Teaching methodology
The subject consists of two hours of theoretical classes and one hour of laboratory sessions per week. The understanding of the theoretical content presented during the lectures is aided by the demonstration of sample problems in the laboratory. The derivation of the most important theoretical topics takes place on the board during the lectures to facilitate collaborative work and enhance students' comprehension of the subject matter. Additionally, using a projector, we present supplementary materials. Animated visuals and sample problems projected during the theoretical classes further support the students' learning process. The materials used in both lectures and labs will be available for download to the students. Regular consultations will be provided throughout the semester.
Support materials
Textbook
Editor: Ádám Kovács: Finite element method. ISBN 9789632795393. 2011.
Lecture notes
Online material
Validity of the course description
| Start of validity: | 2025. July 15. |
| End of validity: | 2030. July 15. |
General rules
During the semester, students are required to complete one compulsory midterm test and two compulsory homework assignments. The midterm test primarily serves to assess theoretical knowledge, while the homework assignments mainly evaluate practical skills, but also require an understanding of the theoretical background. The midterm test can be retaken, improved, or repeated only once during the designated retake period. Homework assignments can be submitted late up to the specified deadline. The final grade for the course will be determined based on the combined evaluation of the midterm test and the homework assignments. Meeting the minimum requirements in both the midterm test and the homework assignments is necessary to pass the course. By completing optional extra assignments, students can earn additional points, which will be considered when evaluating the overall semester performance.
Assessment methods
Detailed description of mid-term assessments
| Mid-term assessment No. 1 | ||
| Type: | summative assessment | |
| Number: | 1 | |
| Purpose, description: | The purpose of the midterm test is to assess the theoretical knowledge acquired during the course and to check the students' ability to understand and apply concepts and relationships. The test may consist of multiple-choice questions, short theoretical essay questions, and small numerical calculation tasks. The questions are designed to provide a comprehensive overview of the student's theoretical preparation and their ability to apply it in practice. The calculation tasks included in the test typically require simpler computations that can be performed by hand. | |
| Mid-term assessment No. 2 | ||
| Type: | formative assessment, simple | |
| Number: | 2 | |
| Purpose, description: | The purpose of the homework assignments is to develop the ability to apply the practical knowledge acquired during the course and to deepen the understanding of the fundamentals of the finite element method. Solving the assignments requires the use of finite element software, writing small custom program codes, and performing numerical calculations. The solutions must be presented in detailed documentation, which should not only report the results but also clearly explain the methods, steps, and conclusions applied. Preparing the documentation contributes to the development of students' documentation skills and technical communication competencies. | |
Detailed description of assessments performed during the examination period
The subject does not include assessment during the examination period.
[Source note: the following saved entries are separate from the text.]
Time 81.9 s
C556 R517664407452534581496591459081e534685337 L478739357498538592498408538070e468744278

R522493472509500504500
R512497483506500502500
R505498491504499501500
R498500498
The weight of mid-term assessments in signing or in final grading
| ID | Proportion |
|---|---|
| Mid-term assessment No. 1 | 50 % |
| Mid-term assessment No. 2 | 50 % |
The weight of partial exams in grade
There is no exam belongs to the subject.
Determination of the grade
| Grade | ECTS | The grade expressed in percents |
|---|---|---|
| very good (5) | Excellent [A] | above 90 % |
| very good (5) | Very Good [B] | 85 % - 90 % |
| good (4) | Good [C] | 70 % - 85 % |
| satisfactory (3) | Satisfactory [D] | 55 % - 70 % |
| sufficient (2) | Pass [E] | 40 % - 55 % |
| insufficient (1) | Fail [F] | below 40 % |
The lower limit specified for each grade already belongs to that grade.
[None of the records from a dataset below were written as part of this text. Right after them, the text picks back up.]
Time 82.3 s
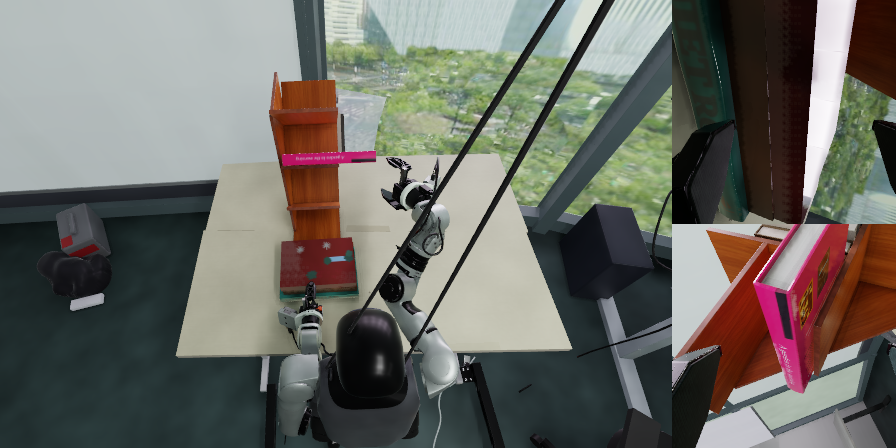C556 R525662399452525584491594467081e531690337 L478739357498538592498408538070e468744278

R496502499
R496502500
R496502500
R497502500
Attendance and participation requirements
Must be present at at least 70% (rounded down) of lectures.
At least 70% of laboratory practices (rounded down) must be actively attended.
Special rules for improving, retaken and replacement
The special rules for improving, retaken and replacement shall be interpreted and applied in conjunction with the general rules of the CoS (TVSZ).
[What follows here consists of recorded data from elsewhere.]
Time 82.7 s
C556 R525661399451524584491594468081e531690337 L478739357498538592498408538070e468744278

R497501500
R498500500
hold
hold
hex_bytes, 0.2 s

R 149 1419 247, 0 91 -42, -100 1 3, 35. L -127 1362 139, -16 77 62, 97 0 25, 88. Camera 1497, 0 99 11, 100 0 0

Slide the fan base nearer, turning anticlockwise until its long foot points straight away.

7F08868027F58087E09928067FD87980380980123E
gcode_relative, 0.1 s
| Need mid-term assessment to invidually complete? | ||
| yes | ||
| Can the submitted and accepted partial performance assessments be resubmitted until the end of the replacement period in order to achieve better results? | ||
| NO | ||
| The way of retaking or improving a summary assessment for the first time: | ||
| each summative assessment can be retaken or improved | ||
| Is the retaking-improving of a summary assessment allowed, and if so, than which form: | ||
| retake or grade-improving exam not possible | ||
| Taking into account the previous result in case of improvement, retaken-improvement: | ||
| new result overrides previous result | ||
| The way of retaking or improving a partial assessment for the first time: | ||
| partial assesment(s) in this group cannot be improved or repeated, the final result is assessed in accordance with Code of Studied 122. § (6) | ||
| Completion of unfinished laboratory exercises: | ||
| missed laboratory practices may be performed in the repeat period, non-mandatory | ||
| Repetition of laboratory exercises that performed incorrectly (eg.: mistake in documentation) | ||
| incorrectly performed laboratory practice (e.g. Incomplete/incorrect report) can be corrected upon improved re-submission | ||
Study work required to complete the course
| Activity | hours / semester |
|---|---|
| participation in contact classes | 42 |
| preparation for laboratory practices | 14 |
| preparation for summary assessments | 16 |
| elaboration of a partial assessment task | 8 |
| additional time required to complete the subject | 10 |
| altogether | 90 |
Validity of subject requirements
| Start of validity: | 2025. July 15. |
| End of validity: | 2030. July 15. |
Primary course
The primary (main) course of the subject in which it is advertised and to which the competencies are related:
Mechanical engineering
Link to the purpose and (special) compensations of the Regulation KKK
This course aims to improve the following competencies defined in the Regulation KKK:
Knowledge
- Student is familiar with the general and specific mathematical, scientific and social principles, rules, contexts and procedures needed to operate in the field of engineering.
Ability
- Student has the ability to apply the general and specific mathematical, scientific and social principles, rules, relationships and procedures acquired in solving problems in the field of engineering.
Attitude
- Student is open and receptive to learning, embracing and authentically communicating professional, technological development and innovation in engineering.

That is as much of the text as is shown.